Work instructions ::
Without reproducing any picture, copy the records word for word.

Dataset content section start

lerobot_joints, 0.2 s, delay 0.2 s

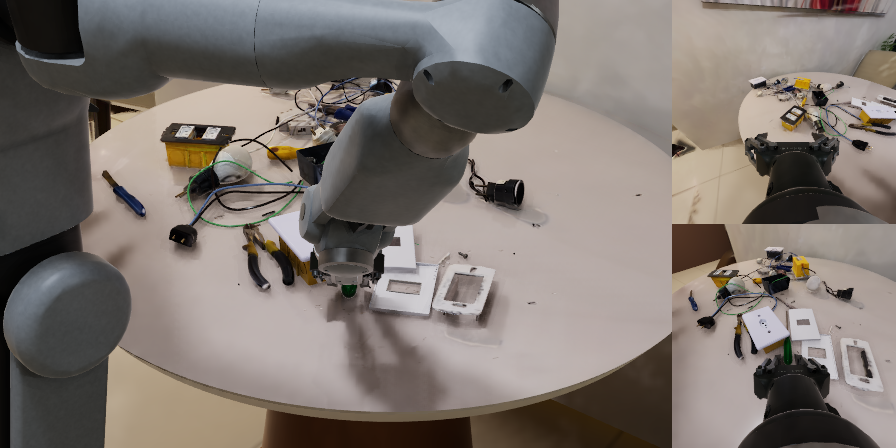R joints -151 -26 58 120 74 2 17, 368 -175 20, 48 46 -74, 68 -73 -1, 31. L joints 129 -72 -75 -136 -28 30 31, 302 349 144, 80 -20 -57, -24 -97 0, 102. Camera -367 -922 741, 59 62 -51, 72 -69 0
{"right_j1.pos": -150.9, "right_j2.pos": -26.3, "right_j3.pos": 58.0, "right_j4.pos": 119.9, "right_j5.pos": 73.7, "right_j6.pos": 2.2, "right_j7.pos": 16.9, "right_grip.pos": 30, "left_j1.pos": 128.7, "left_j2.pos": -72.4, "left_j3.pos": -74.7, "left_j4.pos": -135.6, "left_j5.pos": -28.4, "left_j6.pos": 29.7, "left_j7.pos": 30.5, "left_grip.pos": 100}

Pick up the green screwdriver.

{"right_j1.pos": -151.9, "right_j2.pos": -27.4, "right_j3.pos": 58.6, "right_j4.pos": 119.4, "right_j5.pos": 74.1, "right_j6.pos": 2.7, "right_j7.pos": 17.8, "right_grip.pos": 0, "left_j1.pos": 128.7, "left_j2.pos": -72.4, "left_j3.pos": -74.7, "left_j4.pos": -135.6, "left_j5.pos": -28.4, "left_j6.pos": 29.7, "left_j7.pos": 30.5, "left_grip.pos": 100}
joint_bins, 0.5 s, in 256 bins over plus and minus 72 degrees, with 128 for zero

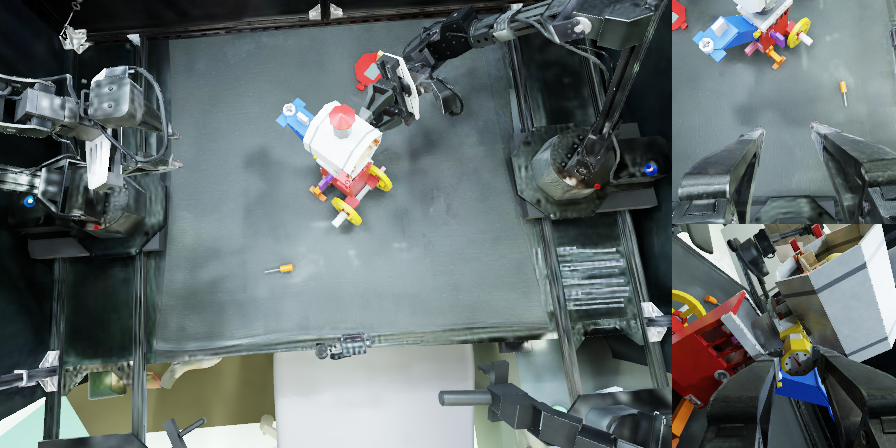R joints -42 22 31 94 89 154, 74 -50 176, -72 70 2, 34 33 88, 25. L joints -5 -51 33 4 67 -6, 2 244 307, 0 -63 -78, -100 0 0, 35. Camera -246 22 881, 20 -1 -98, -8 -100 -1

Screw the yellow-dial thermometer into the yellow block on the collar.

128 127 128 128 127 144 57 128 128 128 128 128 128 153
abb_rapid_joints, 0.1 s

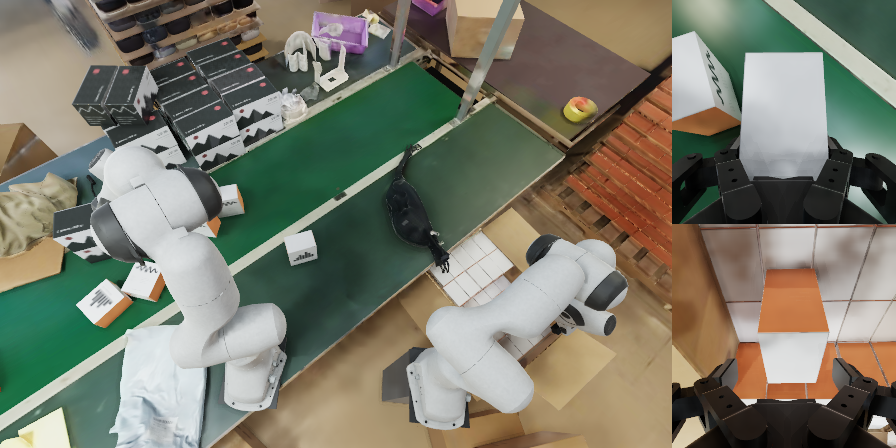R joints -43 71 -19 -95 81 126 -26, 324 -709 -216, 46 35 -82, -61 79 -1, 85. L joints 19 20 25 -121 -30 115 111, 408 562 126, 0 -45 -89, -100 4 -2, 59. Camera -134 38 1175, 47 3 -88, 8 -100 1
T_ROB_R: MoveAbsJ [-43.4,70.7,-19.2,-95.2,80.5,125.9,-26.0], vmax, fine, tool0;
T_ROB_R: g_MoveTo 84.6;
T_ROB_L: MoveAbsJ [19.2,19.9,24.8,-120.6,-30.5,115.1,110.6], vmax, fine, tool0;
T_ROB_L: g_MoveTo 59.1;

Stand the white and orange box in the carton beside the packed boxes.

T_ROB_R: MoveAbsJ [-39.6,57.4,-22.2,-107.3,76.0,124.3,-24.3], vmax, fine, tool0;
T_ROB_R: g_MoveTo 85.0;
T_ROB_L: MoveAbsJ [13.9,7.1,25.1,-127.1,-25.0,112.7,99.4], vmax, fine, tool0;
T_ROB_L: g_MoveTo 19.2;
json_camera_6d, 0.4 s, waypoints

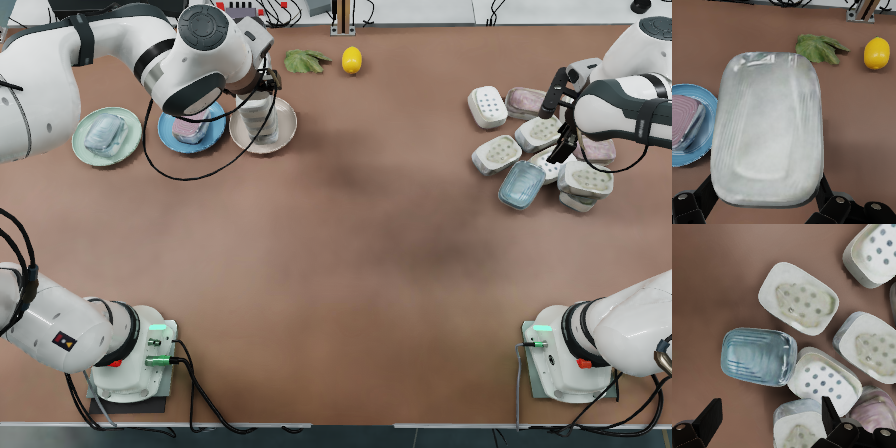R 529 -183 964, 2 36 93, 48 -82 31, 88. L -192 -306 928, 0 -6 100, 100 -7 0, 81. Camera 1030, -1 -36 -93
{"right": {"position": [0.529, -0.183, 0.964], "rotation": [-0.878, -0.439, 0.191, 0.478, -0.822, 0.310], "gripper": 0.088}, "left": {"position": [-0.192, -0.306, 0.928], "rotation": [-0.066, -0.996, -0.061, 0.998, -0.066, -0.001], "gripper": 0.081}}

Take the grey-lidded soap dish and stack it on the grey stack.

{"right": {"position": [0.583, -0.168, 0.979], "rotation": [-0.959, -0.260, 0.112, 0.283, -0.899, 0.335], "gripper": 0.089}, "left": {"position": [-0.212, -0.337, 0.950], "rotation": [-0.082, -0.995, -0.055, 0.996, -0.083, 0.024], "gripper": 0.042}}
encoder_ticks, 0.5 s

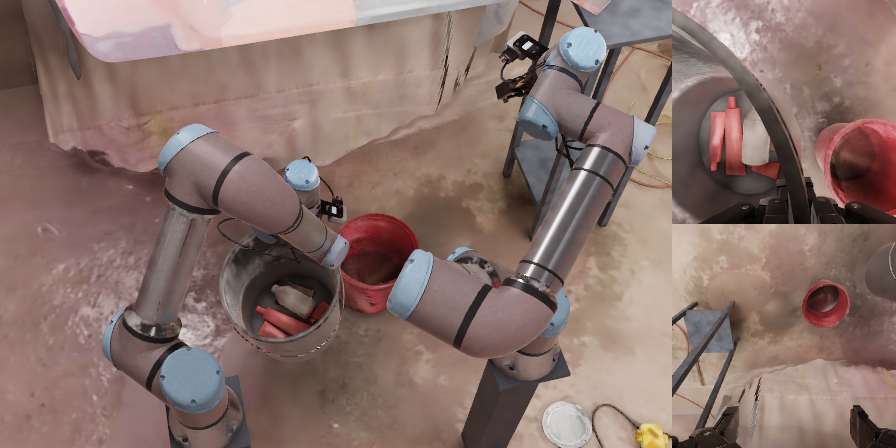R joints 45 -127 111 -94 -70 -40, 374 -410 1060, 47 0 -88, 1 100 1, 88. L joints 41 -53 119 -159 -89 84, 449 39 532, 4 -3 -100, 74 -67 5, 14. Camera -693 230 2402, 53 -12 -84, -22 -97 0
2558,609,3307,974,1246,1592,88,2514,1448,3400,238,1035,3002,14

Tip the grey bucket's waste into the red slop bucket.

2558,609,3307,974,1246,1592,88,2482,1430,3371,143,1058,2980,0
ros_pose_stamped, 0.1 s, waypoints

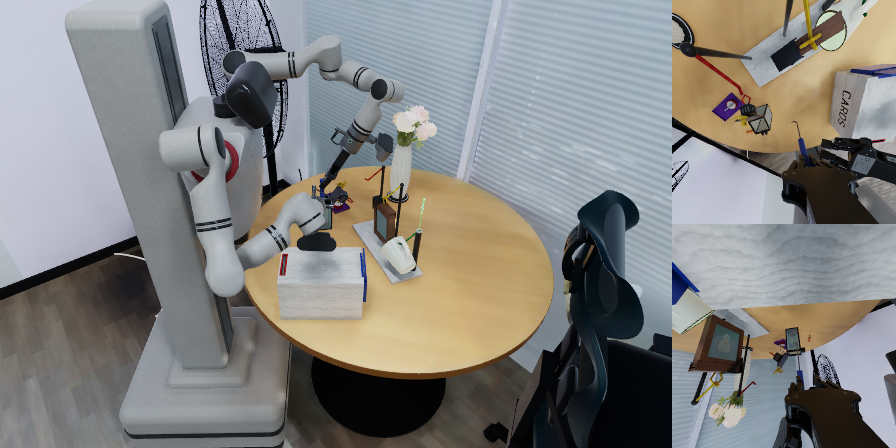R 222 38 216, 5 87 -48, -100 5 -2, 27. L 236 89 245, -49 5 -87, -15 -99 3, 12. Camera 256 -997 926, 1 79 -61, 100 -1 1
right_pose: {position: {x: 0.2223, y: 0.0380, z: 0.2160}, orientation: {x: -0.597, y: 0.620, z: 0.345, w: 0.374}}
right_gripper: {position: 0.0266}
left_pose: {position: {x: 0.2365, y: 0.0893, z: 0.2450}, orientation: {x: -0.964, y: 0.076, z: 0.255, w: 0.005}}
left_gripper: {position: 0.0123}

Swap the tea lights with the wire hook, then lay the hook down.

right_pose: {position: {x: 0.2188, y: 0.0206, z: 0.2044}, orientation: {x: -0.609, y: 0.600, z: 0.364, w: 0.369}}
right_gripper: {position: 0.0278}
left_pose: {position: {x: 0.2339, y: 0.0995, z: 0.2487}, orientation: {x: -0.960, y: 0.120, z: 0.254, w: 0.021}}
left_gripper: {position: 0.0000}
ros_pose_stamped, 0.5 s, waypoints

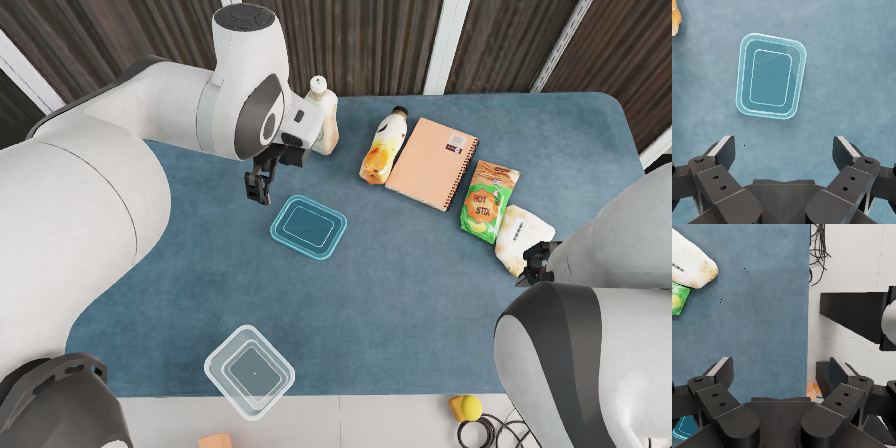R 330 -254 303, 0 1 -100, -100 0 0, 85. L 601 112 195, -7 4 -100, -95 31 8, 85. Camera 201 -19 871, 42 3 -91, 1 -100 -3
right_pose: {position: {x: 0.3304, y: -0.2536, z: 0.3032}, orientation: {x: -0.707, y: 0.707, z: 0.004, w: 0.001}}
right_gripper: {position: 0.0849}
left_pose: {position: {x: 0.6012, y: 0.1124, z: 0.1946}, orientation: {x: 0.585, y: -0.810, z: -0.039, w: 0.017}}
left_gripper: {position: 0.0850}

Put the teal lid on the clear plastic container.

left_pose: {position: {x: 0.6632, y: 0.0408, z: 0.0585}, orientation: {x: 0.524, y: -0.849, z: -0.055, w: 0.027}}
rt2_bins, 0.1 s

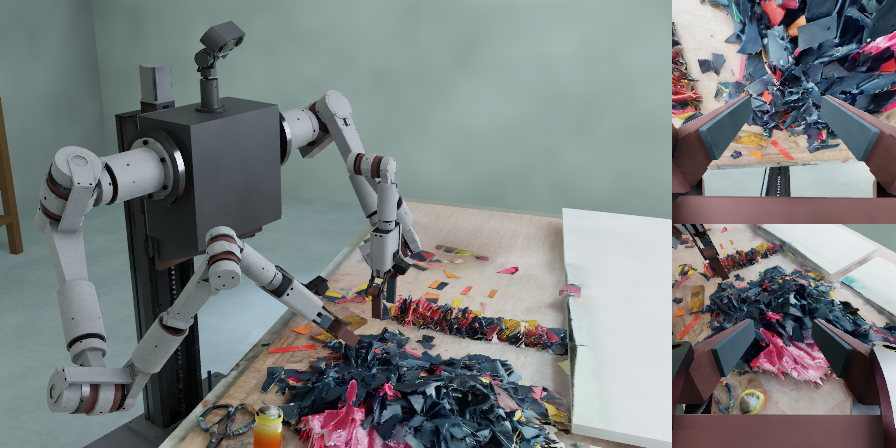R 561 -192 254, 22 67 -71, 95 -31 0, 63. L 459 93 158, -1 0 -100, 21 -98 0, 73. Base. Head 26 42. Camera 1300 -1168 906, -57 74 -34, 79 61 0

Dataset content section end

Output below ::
lerobot_joints, 0.2 s, delay 0.2 s

R joints -151 -26 58 120 74 2 17, 368 -175 20, 48 46 -74, 68 -73 -1, 31. L joints 129 -72 -75 -136 -28 30 31, 302 349 144, 80 -20 -57, -24 -97 0, 102. Camera -367 -922 741, 59 62 -51, 72 -69 0
{"right_j1.pos": -150.9, "right_j2.pos": -26.3, "right_j3.pos": 58.0, "right_j4.pos": 119.9, "right_j5.pos": 73.7, "right_j6.pos": 2.2, "right_j7.pos": 16.9, "right_grip.pos": 30, "left_j1.pos": 128.7, "left_j2.pos": -72.4, "left_j3.pos": -74.7, "left_j4.pos": -135.6, "left_j5.pos": -28.4, "left_j6.pos": 29.7, "left_j7.pos": 30.5, "left_grip.pos": 100}

Pick up the green screwdriver.

{"right_j1.pos": -151.9, "right_j2.pos": -27.4, "right_j3.pos": 58.6, "right_j4.pos": 119.4, "right_j5.pos": 74.1, "right_j6.pos": 2.7, "right_j7.pos": 17.8, "right_grip.pos": 0, "left_j1.pos": 128.7, "left_j2.pos": -72.4, "left_j3.pos": -74.7, "left_j4.pos": -135.6, "left_j5.pos": -28.4, "left_j6.pos": 29.7, "left_j7.pos": 30.5, "left_grip.pos": 100}
joint_bins, 0.5 s, in 256 bins over plus and minus 72 degrees, with 128 for zero

R joints -42 22 31 94 89 154, 74 -50 176, -72 70 2, 34 33 88, 25. L joints -5 -51 33 4 67 -6, 2 244 307, 0 -63 -78, -100 0 0, 35. Camera -246 22 881, 20 -1 -98, -8 -100 -1

Screw the yellow-dial thermometer into the yellow block on the collar.

128 127 128 128 127 144 57 128 128 128 128 128 128 153
abb_rapid_joints, 0.1 s

R joints -43 71 -19 -95 81 126 -26, 324 -709 -216, 46 35 -82, -61 79 -1, 85. L joints 19 20 25 -121 -30 115 111, 408 562 126, 0 -45 -89, -100 4 -2, 59. Camera -134 38 1175, 47 3 -88, 8 -100 1
T_ROB_R: MoveAbsJ [-43.4,70.7,-19.2,-95.2,80.5,125.9,-26.0], vmax, fine, tool0;
T_ROB_R: g_MoveTo 84.6;
T_ROB_L: MoveAbsJ [19.2,19.9,24.8,-120.6,-30.5,115.1,110.6], vmax, fine, tool0;
T_ROB_L: g_MoveTo 59.1;

Stand the white and orange box in the carton beside the packed boxes.

T_ROB_R: MoveAbsJ [-39.6,57.4,-22.2,-107.3,76.0,124.3,-24.3], vmax, fine, tool0;
T_ROB_R: g_MoveTo 85.0;
T_ROB_L: MoveAbsJ [13.9,7.1,25.1,-127.1,-25.0,112.7,99.4], vmax, fine, tool0;
T_ROB_L: g_MoveTo 19.2;
json_camera_6d, 0.4 s, waypoints

R 529 -183 964, 2 36 93, 48 -82 31, 88. L -192 -306 928, 0 -6 100, 100 -7 0, 81. Camera 1030, -1 -36 -93
{"right": {"position": [0.529, -0.183, 0.964], "rotation": [-0.878, -0.439, 0.191, 0.478, -0.822, 0.310], "gripper": 0.088}, "left": {"position": [-0.192, -0.306, 0.928], "rotation": [-0.066, -0.996, -0.061, 0.998, -0.066, -0.001], "gripper": 0.081}}

Take the grey-lidded soap dish and stack it on the grey stack.

{"right": {"position": [0.583, -0.168, 0.979], "rotation": [-0.959, -0.260, 0.112, 0.283, -0.899, 0.335], "gripper": 0.089}, "left": {"position": [-0.212, -0.337, 0.950], "rotation": [-0.082, -0.995, -0.055, 0.996, -0.083, 0.024], "gripper": 0.042}}
encoder_ticks, 0.5 s

R joints 45 -127 111 -94 -70 -40, 374 -410 1060, 47 0 -88, 1 100 1, 88. L joints 41 -53 119 -159 -89 84, 449 39 532, 4 -3 -100, 74 -67 5, 14. Camera -693 230 2402, 53 -12 -84, -22 -97 0
2558,609,3307,974,1246,1592,88,2514,1448,3400,238,1035,3002,14

Tip the grey bucket's waste into the red slop bucket.

2558,609,3307,974,1246,1592,88,2482,1430,3371,143,1058,2980,0
ros_pose_stamped, 0.1 s, waypoints

R 222 38 216, 5 87 -48, -100 5 -2, 27. L 236 89 245, -49 5 -87, -15 -99 3, 12. Camera 256 -997 926, 1 79 -61, 100 -1 1
right_pose: {position: {x: 0.2223, y: 0.0380, z: 0.2160}, orientation: {x: -0.597, y: 0.620, z: 0.345, w: 0.374}}
right_gripper: {position: 0.0266}
left_pose: {position: {x: 0.2365, y: 0.0893, z: 0.2450}, orientation: {x: -0.964, y: 0.076, z: 0.255, w: 0.005}}
left_gripper: {position: 0.0123}

Swap the tea lights with the wire hook, then lay the hook down.

right_pose: {position: {x: 0.2188, y: 0.0206, z: 0.2044}, orientation: {x: -0.609, y: 0.600, z: 0.364, w: 0.369}}
right_gripper: {position: 0.0278}
left_pose: {position: {x: 0.2339, y: 0.0995, z: 0.2487}, orientation: {x: -0.960, y: 0.120, z: 0.254, w: 0.021}}
left_gripper: {position: 0.0000}
ros_pose_stamped, 0.5 s, waypoints

R 330 -254 303, 0 1 -100, -100 0 0, 85. L 601 112 195, -7 4 -100, -95 31 8, 85. Camera 201 -19 871, 42 3 -91, 1 -100 -3
right_pose: {position: {x: 0.3304, y: -0.2536, z: 0.3032}, orientation: {x: -0.707, y: 0.707, z: 0.004, w: 0.001}}
right_gripper: {position: 0.0849}
left_pose: {position: {x: 0.6012, y: 0.1124, z: 0.1946}, orientation: {x: 0.585, y: -0.810, z: -0.039, w: 0.017}}
left_gripper: {position: 0.0850}

Put the teal lid on the clear plastic container.

left_pose: {position: {x: 0.6632, y: 0.0408, z: 0.0585}, orientation: {x: 0.524, y: -0.849, z: -0.055, w: 0.027}}
rt2_bins, 0.1 s

R 561 -192 254, 22 67 -71, 95 -31 0, 63. L 459 93 158, -1 0 -100, 21 -98 0, 73. Base. Head 26 42. Camera 1300 -1168 906, -57 74 -34, 79 61 0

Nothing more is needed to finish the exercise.